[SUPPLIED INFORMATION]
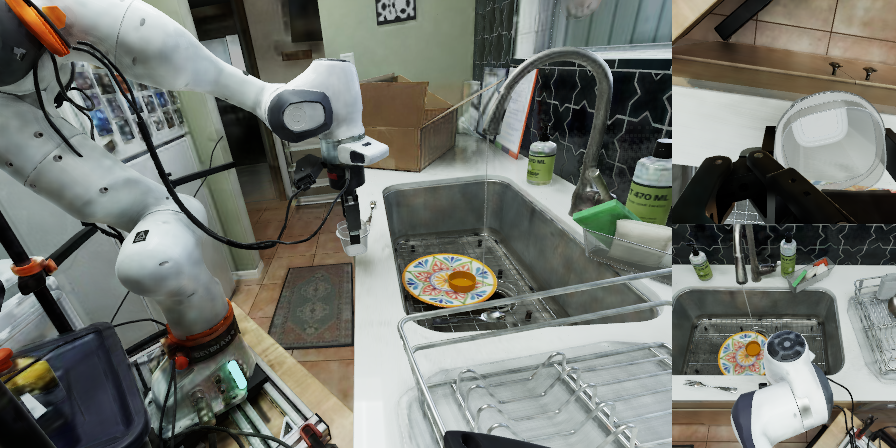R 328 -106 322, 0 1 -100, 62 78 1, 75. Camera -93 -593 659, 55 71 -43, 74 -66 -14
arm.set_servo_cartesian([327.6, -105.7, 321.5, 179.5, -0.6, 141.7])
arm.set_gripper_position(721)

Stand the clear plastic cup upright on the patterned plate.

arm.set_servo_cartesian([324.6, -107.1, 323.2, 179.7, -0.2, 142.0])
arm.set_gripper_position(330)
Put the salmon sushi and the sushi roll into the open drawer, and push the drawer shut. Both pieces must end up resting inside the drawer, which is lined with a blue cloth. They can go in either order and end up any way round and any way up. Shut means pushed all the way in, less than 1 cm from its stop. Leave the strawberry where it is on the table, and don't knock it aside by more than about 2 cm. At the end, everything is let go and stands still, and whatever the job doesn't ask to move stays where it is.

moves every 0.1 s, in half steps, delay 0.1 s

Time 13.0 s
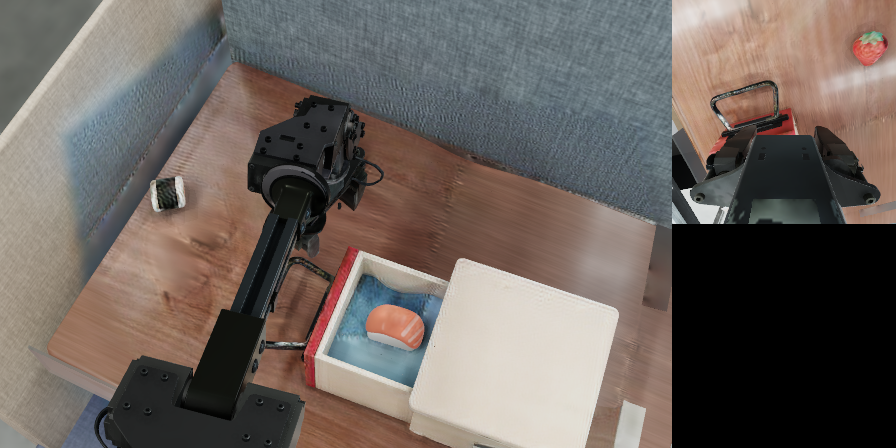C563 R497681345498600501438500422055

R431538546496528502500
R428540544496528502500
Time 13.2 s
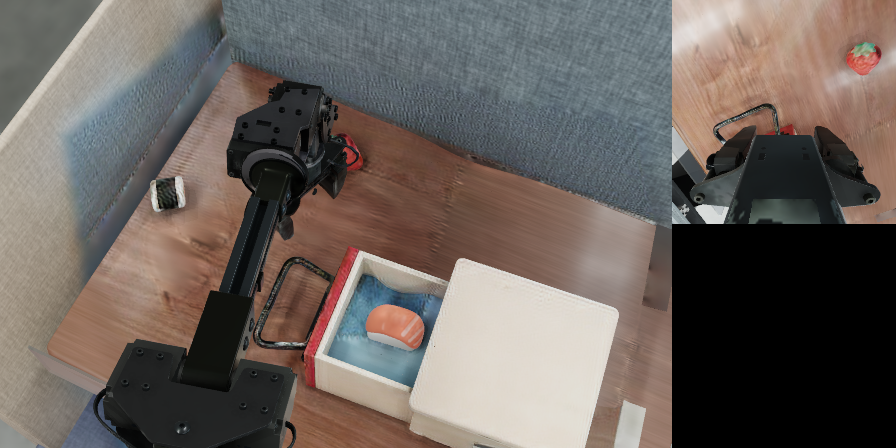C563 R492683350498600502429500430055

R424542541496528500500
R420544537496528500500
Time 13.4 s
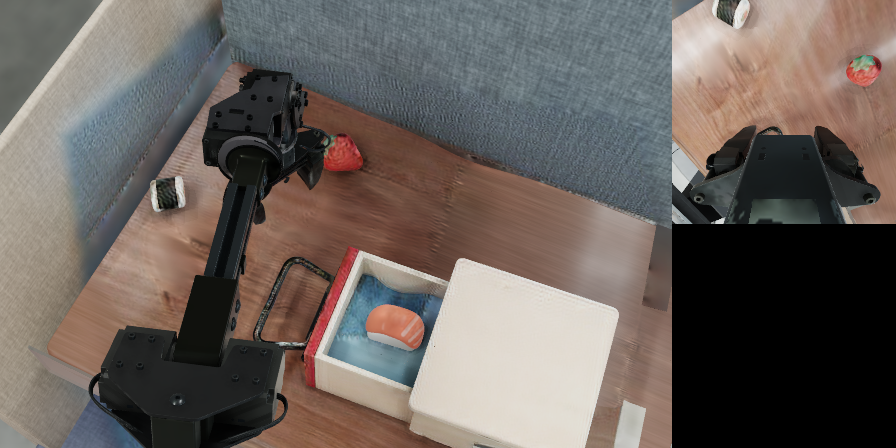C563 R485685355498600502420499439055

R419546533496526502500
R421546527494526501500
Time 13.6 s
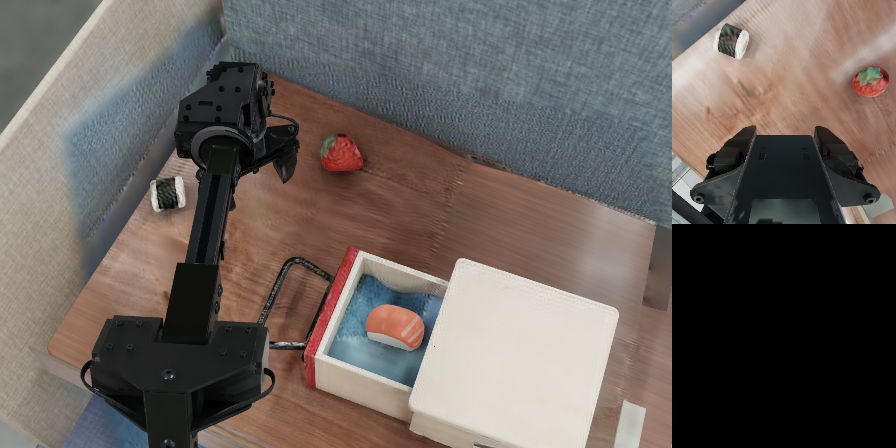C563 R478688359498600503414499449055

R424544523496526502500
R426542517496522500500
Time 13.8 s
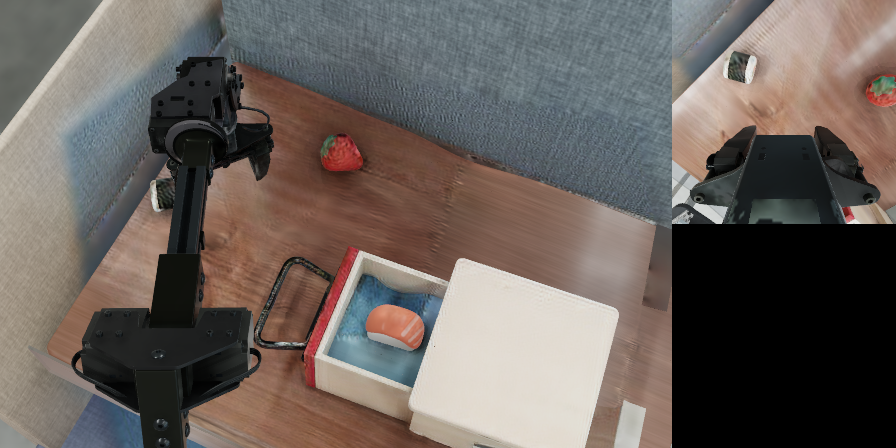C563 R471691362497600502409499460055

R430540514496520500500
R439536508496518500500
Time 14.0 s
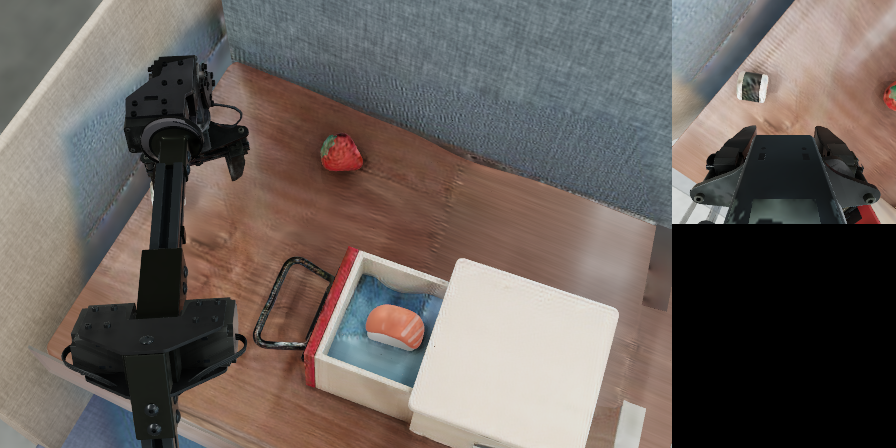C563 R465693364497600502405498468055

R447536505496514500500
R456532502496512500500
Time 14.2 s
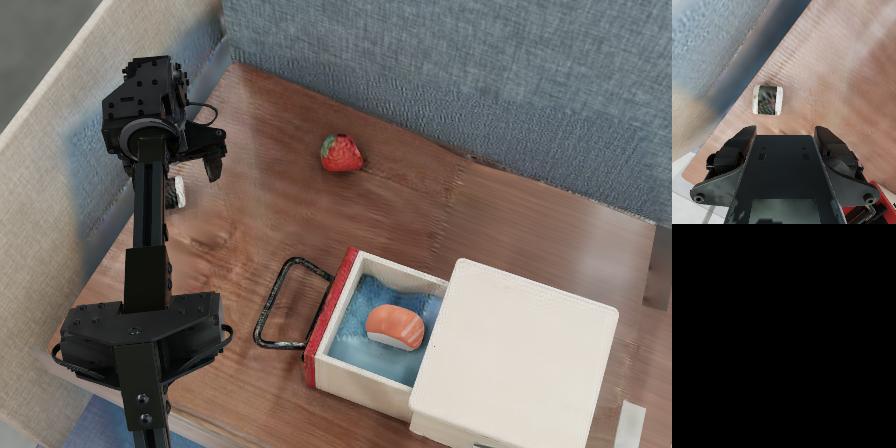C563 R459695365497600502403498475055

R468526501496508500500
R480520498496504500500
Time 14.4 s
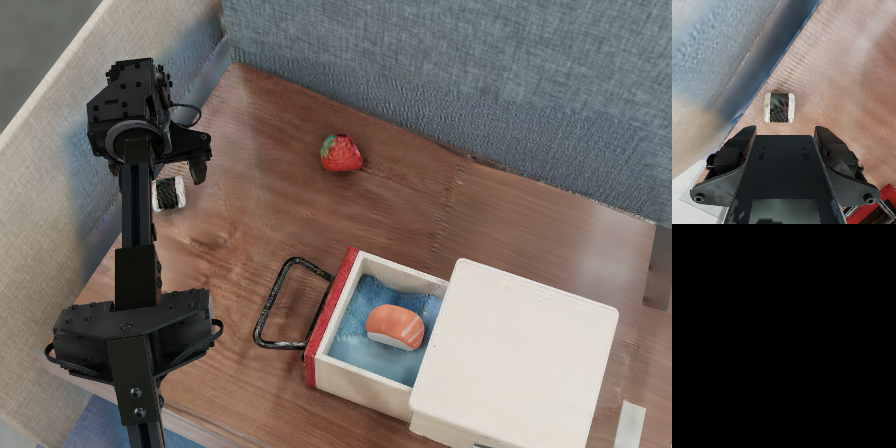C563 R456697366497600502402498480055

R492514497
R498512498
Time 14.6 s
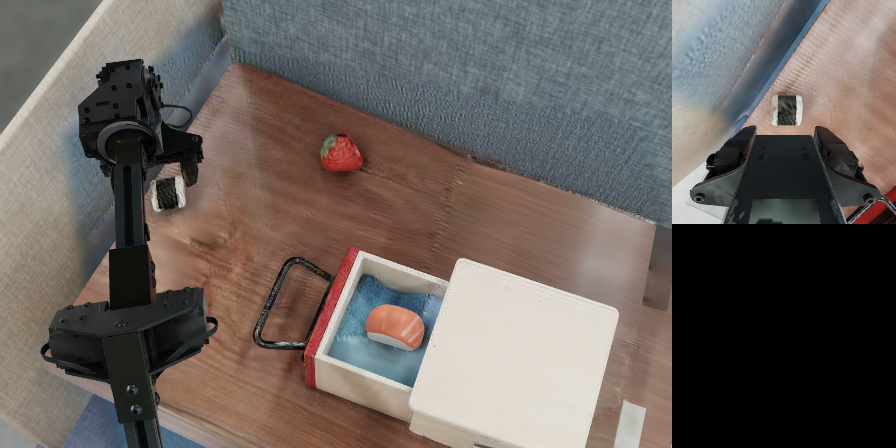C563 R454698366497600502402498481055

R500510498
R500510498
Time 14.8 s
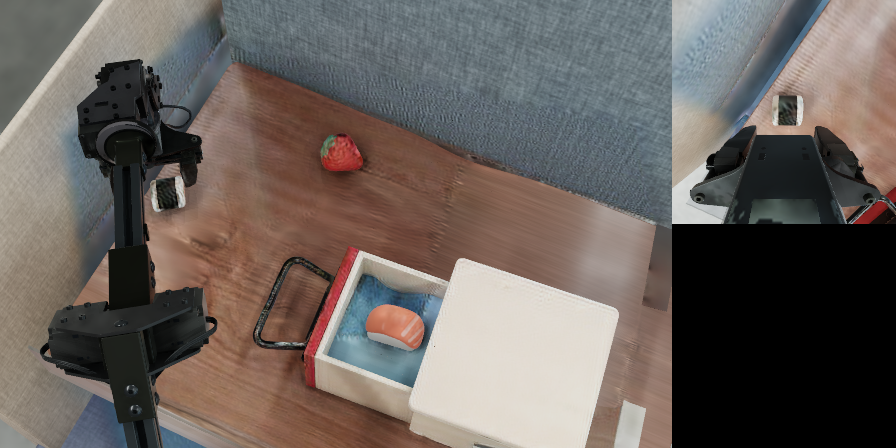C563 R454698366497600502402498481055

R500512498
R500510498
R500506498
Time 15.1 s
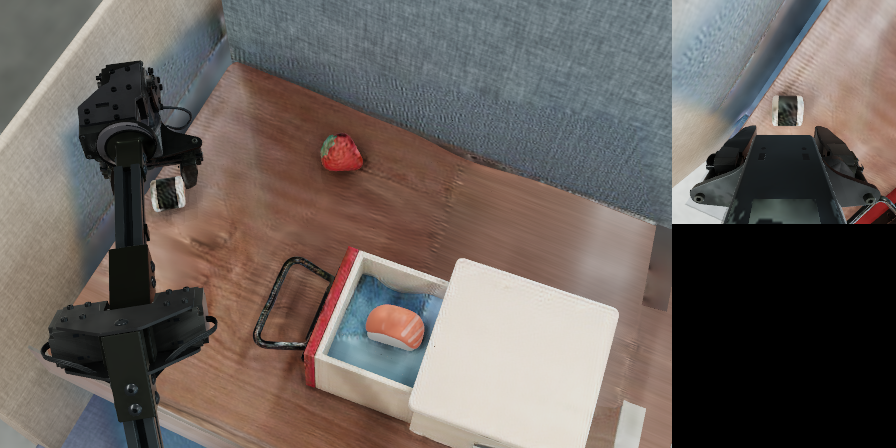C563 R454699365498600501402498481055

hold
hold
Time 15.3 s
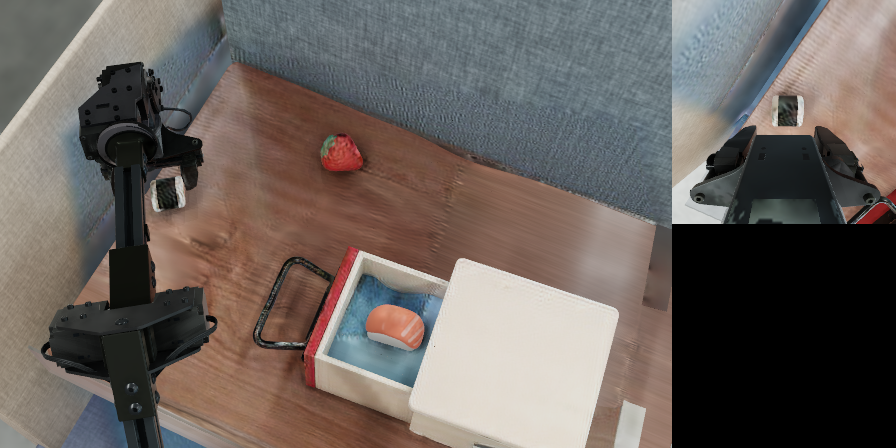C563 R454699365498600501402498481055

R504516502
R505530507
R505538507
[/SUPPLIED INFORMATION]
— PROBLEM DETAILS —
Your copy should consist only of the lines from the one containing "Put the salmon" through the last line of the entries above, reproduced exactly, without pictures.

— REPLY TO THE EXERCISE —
Put the salmon sushi and the sushi roll into the open drawer, and push the drawer shut. Both pieces must end up resting inside the drawer, which is lined with a blue cloth. They can go in either order and end up any way round and any way up. Shut means pushed all the way in, less than 1 cm from its stop. Leave the strawberry where it is on the table, and don't knock it aside by more than about 2 cm. At the end, everything is let go and stands still, and whatever the job doesn't ask to move stays where it is.

moves every 0.1 s, in half steps, delay 0.1 s

Time 13.0 s
C563 R497681345498600501438500422055

R431538546496528502500
R428540544496528502500
Time 13.2 s
C563 R492683350498600502429500430055

R424542541496528500500
R420544537496528500500
Time 13.4 s
C563 R485685355498600502420499439055

R419546533496526502500
R421546527494526501500
Time 13.6 s
C563 R478688359498600503414499449055

R424544523496526502500
R426542517496522500500
Time 13.8 s
C563 R471691362497600502409499460055

R430540514496520500500
R439536508496518500500
Time 14.0 s
C563 R465693364497600502405498468055

R447536505496514500500
R456532502496512500500
Time 14.2 s
C563 R459695365497600502403498475055

R468526501496508500500
R480520498496504500500
Time 14.4 s
C563 R456697366497600502402498480055

R492514497
R498512498
Time 14.6 s
C563 R454698366497600502402498481055

R500510498
R500510498
Time 14.8 s
C563 R454698366497600502402498481055

R500512498
R500510498
R500506498
Time 15.1 s
C563 R454699365498600501402498481055

hold
hold
Time 15.3 s
C563 R454699365498600501402498481055

R504516502
R505530507
R505538507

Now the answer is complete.